一度はやめたBYODで内線通話
[DeNA]

 ソーシャルゲーム大手のディー・エヌ・エー(DeNA)は、スマートフォンの業務活用を“深化”させるため、私物の端末を業務で活用するBYODを導入した。以前は法人契約したスマホを正社員全員に支給していたが、これを原則廃止。メールや情報共有のほか、内線通話の機能もBYODに実装して、私物のスマホで場所を問わず仕事ができる環境を整えた。

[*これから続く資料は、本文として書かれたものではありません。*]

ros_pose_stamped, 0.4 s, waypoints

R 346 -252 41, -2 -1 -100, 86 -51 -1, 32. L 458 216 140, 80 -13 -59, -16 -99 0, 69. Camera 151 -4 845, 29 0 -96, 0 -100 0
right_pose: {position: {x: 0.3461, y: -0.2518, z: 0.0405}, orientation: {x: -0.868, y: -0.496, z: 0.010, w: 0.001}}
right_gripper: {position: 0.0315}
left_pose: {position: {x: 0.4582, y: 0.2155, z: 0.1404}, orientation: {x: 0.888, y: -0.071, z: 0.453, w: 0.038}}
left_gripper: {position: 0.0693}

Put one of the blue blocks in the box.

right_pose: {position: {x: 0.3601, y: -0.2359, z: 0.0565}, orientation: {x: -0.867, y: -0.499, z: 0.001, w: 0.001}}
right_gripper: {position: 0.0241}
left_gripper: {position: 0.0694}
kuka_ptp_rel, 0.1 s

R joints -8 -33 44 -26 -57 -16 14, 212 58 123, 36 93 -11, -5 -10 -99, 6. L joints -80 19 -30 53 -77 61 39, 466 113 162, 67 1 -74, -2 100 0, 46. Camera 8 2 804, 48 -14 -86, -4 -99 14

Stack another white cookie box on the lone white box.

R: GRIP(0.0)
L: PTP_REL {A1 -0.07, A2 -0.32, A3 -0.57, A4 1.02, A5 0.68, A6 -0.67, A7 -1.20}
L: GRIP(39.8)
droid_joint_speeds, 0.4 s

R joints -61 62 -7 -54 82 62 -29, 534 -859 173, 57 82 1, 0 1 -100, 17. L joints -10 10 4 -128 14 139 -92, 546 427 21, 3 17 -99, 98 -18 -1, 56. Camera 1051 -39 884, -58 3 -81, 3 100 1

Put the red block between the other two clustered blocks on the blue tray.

 BYODの導入は2014年4月のこと。現在までに2年あまり経過したが「無駄の削減や、社員一人ひとりの働き方に合わせてスマホ活用を支援するという、BYODで狙った効果は出せた」とプロジェクトを担当した人事総務部総務グループの宮本行久グループマネージャーは語る。

 実はDeNAのスマホ活用は、BYODを初めて導入した「第1期」、そのBYODを廃止して会社支給を始めた「第2期」、会社支給をやめて再びBYODを導入した現在の「第3期」と変遷をたどっている(図4)。

図4●FMC端末を会社支給のスマホからBYODに移行させたDeNA
図4●FMC端末を会社支給のスマホからBYODに移行させたDeNA
スマホの会社支給を廃止。実際に業務でFMCや情報系アプリを活用したい社員がBYODを届け出る申請方式に切り替えた。コストは全社導入よりも月額700万円削減できたという。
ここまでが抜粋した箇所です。